Alan Kurdi's Father, Abdullah, Wept Over Charlie Hebdo Cartoon Mocking Son As Cologne Sex Attacker

Alan Kurdi's Dad Reacts To Charlie Hebdo 'Sex Attack' Cartoon
Abdullah Kurdi, 40, father of Syrian boys Aylan, 3, and Galip, 5, who were washed up drowned on a beach near Turkish resort of Bodrum on Wednesday, cries as he waits for the delivery of their bodies outside a morgue in Mugla, Turkey, Thursday, Sept. 3, 2015.(AP Photo/Mehmet Can Meral)
Abdullah Kurdi, 40, father of Syrian boys Aylan, 3, and Galip, 5, who were washed up drowned on a beach near Turkish resort of Bodrum on Wednesday, cries as he waits for the delivery of their bodies outside a morgue in Mugla, Turkey, Thursday, Sept. 3, 2015.(AP Photo/Mehmet Can Meral)
Mehmet Can Meral/AP

The father of drowned Syrian toddler Alan Kurdi has told how he wept upon seeing a cartoon that mocked up his son as one of the migrant sex attackers in Cologne.

Abdullah Kurdi, whose son made front pages around the world when he died trying to reach Greece from Turkey last year, said the boy's remaining family were "still in shock" after Charlie Hebdo printed the controversial image.

Editors at the French magazine had depicted 3-year-old Alan as a grown man chasing a woman, his arms outstretched towards her bottom.

In the top left-hand corner was a sketch of the iconic image splashed by hundreds of media organisations, captioned: "Migrants".

"What would have happened to little Alan when he grew up?" editors mused. "He'd have groped women's arses in Germany."

The offending cartoon

Speaking of the moment he first saw how his son had been depicted, Abdullah said: "When I saw the picture, I cried."
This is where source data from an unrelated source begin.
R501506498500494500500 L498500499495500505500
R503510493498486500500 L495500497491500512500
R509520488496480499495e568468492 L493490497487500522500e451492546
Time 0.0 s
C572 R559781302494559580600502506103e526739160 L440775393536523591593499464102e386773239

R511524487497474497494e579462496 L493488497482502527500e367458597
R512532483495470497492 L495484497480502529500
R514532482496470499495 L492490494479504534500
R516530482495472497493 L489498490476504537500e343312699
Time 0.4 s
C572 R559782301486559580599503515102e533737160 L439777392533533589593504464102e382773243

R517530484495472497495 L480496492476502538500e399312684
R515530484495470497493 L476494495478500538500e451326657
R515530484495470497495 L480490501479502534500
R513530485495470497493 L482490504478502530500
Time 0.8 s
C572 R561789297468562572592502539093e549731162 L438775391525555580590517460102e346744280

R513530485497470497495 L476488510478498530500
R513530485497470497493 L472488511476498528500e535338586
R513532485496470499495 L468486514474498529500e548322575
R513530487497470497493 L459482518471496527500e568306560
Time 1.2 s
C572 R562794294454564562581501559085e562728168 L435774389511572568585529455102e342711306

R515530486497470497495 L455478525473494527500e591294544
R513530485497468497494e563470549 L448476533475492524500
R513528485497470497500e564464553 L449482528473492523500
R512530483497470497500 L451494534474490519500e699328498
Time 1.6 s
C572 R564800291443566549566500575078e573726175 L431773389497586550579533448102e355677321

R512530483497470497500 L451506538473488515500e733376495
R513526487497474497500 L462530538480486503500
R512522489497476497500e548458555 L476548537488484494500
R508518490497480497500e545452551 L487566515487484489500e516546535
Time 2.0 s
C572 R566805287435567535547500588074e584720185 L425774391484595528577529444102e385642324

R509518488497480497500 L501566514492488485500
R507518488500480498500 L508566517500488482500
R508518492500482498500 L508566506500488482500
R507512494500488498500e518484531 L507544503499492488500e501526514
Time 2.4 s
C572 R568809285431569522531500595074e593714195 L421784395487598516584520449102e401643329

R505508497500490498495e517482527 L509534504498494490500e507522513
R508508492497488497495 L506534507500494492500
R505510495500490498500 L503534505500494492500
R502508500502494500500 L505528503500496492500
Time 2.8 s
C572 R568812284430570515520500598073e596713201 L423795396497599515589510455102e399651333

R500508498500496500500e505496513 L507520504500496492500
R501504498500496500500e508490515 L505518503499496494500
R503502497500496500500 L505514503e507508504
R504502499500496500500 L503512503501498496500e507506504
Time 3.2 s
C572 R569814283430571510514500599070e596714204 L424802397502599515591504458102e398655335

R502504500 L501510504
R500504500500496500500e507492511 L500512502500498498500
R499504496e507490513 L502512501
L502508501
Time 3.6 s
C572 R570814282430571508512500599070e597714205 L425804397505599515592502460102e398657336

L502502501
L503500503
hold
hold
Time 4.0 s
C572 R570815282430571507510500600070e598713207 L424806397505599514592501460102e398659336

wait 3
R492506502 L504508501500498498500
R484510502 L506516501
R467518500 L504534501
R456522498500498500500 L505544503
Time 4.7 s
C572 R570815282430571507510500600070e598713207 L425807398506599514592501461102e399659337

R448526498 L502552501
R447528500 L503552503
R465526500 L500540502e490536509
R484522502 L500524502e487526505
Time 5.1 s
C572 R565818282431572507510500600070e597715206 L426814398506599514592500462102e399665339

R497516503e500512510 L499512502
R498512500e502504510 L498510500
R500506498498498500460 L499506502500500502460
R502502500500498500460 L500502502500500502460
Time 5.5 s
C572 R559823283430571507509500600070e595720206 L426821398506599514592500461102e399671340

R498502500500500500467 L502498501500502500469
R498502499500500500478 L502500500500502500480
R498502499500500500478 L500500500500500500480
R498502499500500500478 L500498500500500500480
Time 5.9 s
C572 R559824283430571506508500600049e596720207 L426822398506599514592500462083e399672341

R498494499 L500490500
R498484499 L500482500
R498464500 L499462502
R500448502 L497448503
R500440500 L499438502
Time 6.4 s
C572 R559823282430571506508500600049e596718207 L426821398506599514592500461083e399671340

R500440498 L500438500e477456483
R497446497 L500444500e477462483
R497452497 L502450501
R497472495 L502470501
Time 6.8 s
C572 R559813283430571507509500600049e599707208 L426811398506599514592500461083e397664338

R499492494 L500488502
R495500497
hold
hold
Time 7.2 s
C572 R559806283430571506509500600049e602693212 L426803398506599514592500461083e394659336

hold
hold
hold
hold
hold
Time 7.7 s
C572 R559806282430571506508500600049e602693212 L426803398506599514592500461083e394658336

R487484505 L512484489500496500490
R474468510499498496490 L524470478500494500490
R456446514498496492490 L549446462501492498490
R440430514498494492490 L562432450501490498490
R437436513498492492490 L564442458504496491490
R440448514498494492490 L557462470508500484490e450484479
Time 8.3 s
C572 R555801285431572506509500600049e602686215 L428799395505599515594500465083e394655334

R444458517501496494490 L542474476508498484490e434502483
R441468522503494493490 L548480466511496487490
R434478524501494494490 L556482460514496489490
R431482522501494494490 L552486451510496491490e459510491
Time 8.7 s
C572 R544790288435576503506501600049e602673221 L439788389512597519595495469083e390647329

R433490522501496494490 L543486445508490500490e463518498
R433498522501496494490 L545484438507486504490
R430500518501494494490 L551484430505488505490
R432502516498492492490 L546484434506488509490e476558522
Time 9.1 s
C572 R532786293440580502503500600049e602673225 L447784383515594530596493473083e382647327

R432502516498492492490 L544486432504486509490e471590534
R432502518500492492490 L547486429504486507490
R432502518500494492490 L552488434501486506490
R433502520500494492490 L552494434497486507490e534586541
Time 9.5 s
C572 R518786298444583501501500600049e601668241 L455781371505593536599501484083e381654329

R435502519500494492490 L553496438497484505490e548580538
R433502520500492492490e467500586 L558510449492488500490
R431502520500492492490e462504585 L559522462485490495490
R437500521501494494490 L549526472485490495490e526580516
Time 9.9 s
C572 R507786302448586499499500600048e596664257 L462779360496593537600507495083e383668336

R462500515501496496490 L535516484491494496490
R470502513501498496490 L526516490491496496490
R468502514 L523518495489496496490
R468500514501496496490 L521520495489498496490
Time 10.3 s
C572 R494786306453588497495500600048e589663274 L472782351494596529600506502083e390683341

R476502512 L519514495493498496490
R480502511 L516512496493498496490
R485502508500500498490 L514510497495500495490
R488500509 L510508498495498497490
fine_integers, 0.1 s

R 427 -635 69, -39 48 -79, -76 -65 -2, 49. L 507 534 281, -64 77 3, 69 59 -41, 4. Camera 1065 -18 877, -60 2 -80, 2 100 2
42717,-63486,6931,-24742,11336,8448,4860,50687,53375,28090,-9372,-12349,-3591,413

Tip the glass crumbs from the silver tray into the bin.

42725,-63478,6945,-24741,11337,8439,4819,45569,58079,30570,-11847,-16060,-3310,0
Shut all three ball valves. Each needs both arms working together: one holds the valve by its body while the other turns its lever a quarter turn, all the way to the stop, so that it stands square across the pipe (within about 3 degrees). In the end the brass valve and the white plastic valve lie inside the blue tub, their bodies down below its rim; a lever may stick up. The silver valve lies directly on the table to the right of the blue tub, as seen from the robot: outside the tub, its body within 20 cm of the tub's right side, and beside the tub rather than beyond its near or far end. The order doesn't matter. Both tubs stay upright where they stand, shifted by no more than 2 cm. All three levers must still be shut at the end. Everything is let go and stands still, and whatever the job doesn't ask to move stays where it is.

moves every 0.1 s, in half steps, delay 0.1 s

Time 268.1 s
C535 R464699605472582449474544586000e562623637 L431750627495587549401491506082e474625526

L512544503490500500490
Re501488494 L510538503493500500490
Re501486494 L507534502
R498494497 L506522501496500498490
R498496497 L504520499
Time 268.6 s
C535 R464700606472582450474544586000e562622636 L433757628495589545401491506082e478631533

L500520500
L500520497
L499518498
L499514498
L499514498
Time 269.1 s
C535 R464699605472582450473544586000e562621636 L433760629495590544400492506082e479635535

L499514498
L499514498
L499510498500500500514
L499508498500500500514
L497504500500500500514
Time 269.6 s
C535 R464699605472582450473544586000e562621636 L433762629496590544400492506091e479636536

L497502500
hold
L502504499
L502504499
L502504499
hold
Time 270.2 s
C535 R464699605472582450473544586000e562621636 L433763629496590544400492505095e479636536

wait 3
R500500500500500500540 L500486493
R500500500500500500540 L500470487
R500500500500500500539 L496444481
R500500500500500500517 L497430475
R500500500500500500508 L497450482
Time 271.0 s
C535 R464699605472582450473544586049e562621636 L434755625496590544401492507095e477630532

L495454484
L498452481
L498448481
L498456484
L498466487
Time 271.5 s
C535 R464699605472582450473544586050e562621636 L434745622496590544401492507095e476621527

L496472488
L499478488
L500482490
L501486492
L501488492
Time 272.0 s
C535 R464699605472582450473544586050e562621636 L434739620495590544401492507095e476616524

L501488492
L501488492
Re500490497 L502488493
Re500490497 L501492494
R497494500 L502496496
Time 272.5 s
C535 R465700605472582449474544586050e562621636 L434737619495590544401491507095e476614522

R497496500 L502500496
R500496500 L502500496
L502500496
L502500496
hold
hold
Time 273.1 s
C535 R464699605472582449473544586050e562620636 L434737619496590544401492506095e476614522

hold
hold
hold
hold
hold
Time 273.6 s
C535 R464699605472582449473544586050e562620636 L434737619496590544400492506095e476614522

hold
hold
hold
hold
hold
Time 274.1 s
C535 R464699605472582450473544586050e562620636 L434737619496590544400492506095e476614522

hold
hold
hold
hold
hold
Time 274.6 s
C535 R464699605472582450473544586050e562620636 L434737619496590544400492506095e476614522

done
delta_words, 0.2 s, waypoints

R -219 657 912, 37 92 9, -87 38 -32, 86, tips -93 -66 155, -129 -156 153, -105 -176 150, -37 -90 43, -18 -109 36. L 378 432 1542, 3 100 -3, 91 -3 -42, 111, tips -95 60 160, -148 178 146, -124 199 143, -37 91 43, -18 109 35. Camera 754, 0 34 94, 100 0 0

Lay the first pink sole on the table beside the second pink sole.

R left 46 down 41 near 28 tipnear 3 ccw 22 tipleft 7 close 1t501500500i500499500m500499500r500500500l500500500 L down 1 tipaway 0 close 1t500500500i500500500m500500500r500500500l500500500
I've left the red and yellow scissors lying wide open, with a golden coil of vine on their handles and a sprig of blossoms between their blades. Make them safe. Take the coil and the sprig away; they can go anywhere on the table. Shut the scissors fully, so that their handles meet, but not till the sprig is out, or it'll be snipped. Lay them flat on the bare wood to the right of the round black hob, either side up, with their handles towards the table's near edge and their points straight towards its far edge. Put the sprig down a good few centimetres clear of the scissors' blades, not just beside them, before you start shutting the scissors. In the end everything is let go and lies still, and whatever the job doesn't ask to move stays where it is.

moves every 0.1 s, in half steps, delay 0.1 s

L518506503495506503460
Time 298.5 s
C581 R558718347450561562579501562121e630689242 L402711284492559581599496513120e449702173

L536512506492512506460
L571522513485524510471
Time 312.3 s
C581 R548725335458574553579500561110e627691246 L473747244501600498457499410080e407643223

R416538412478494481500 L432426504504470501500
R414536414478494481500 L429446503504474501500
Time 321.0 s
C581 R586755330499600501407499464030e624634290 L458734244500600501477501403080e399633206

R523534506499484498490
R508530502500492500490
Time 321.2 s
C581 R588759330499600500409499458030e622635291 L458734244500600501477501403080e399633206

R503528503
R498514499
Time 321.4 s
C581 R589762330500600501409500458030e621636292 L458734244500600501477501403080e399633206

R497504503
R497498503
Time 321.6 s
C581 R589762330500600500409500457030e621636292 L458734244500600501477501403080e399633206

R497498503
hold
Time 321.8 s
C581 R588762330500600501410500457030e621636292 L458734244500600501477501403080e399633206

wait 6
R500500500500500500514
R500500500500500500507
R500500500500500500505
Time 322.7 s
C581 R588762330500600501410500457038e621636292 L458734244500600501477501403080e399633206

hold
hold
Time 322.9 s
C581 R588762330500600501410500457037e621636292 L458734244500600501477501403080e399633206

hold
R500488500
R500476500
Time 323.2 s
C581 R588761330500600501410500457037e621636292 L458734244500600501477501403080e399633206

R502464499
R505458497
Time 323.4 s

"My family is still in shock."

He also told AFP that the cartoon in French satirical magazine Charlie Hebdo was "inhuman and immoral" and as bad as the actions of the "war criminals and terrorists" who have caused widespread death and displacement in Syria and elsewhere.

The magazine declined to comment, the news agency said.

It comes after Charlie Hebdo released their one-year anniversary in memory of the 11 staff killed by so-called Islamic State supporters in January 2015.

The publication's tribute to its fallen colleagues features a bearded man who appears to represent God with a Kalashnikov rifle slung over his shoulder. He is accompanied by the text: “One year on: the assassin is still out there.”